The theory on pulsed electrolysis:

This, you all can test.
Take a waterfuelcell and hook it up to a pulsing circuit (even Dankie's circuit would work... ;) )
The whole idea is that you get more amps into the wfc compared towards strait DC.
So how is that gonna happen?

Set your circuit on like 160Hz. duty of 40 or 50%
Put an ampmeter in serie with your wfc.
Now, measure the amp pulses. If you look carefull, you will notice that you see high amp pulses (example 10 amps by 10V)
If you compare that with strait DC on 10V, you will see a lower amperage, like 6 amps.

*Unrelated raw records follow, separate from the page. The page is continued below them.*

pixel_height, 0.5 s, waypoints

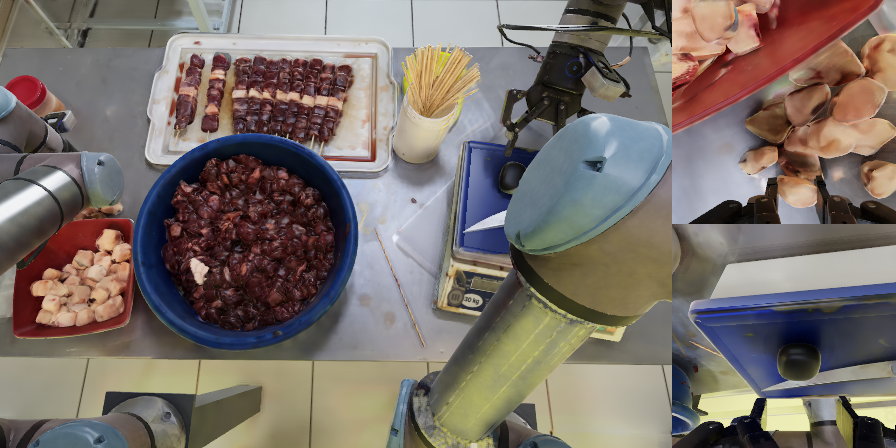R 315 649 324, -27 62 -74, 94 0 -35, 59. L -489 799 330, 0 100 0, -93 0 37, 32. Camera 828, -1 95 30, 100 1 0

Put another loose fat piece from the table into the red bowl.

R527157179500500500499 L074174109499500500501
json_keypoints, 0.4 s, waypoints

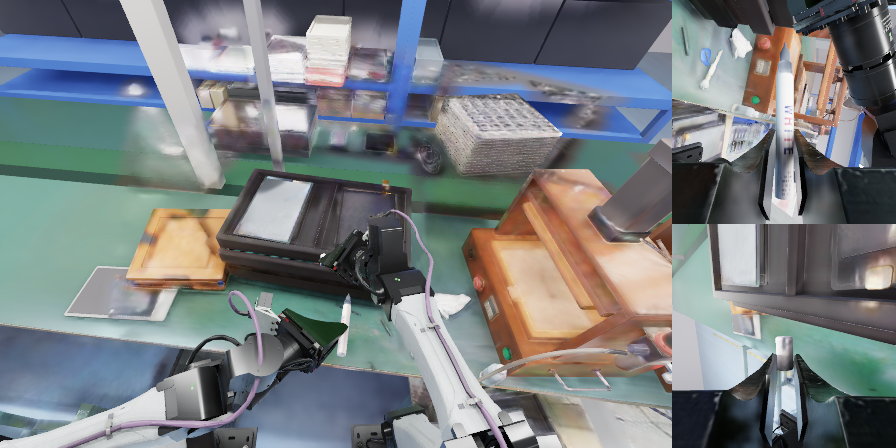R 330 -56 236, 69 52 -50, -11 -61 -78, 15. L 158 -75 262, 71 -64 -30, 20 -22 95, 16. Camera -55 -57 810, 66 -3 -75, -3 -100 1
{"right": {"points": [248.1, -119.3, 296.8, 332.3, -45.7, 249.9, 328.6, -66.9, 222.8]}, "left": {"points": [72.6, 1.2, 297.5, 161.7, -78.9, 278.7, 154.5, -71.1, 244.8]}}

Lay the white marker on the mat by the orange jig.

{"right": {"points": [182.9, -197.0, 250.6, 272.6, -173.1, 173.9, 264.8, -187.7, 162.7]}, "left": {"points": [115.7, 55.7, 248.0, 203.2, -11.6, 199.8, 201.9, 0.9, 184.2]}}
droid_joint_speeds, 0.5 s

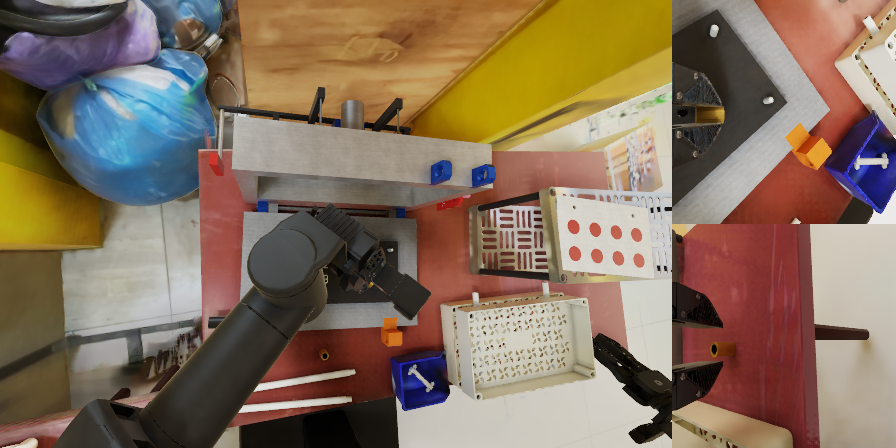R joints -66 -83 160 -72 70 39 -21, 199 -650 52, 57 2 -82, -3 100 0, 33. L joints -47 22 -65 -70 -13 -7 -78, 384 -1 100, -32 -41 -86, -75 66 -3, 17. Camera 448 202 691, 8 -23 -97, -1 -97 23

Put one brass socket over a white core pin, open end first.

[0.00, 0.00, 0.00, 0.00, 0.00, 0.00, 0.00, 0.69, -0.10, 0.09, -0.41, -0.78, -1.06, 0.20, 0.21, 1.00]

That is the theory i could find on this, sofar. I do see this effect and it is explanable.


regards
Steve
But if you have 50% dutycycle that's as effective as 5 Amps DC. 10Amps * 0,5 = 5A effective

Yes, for sure, because you use half of the time the power.
But....take 2 wfc's and pulse them both. First the first and then the seconds.
At the end you will have 1 wfc always on, with higher amps in, then the single wfc setup with strait dc, you understand?

Dankie, if you use a low frequency, like 10 till 100hz you will be able to read the amps of your meter. Any lab powersupply can show you that or multimeter.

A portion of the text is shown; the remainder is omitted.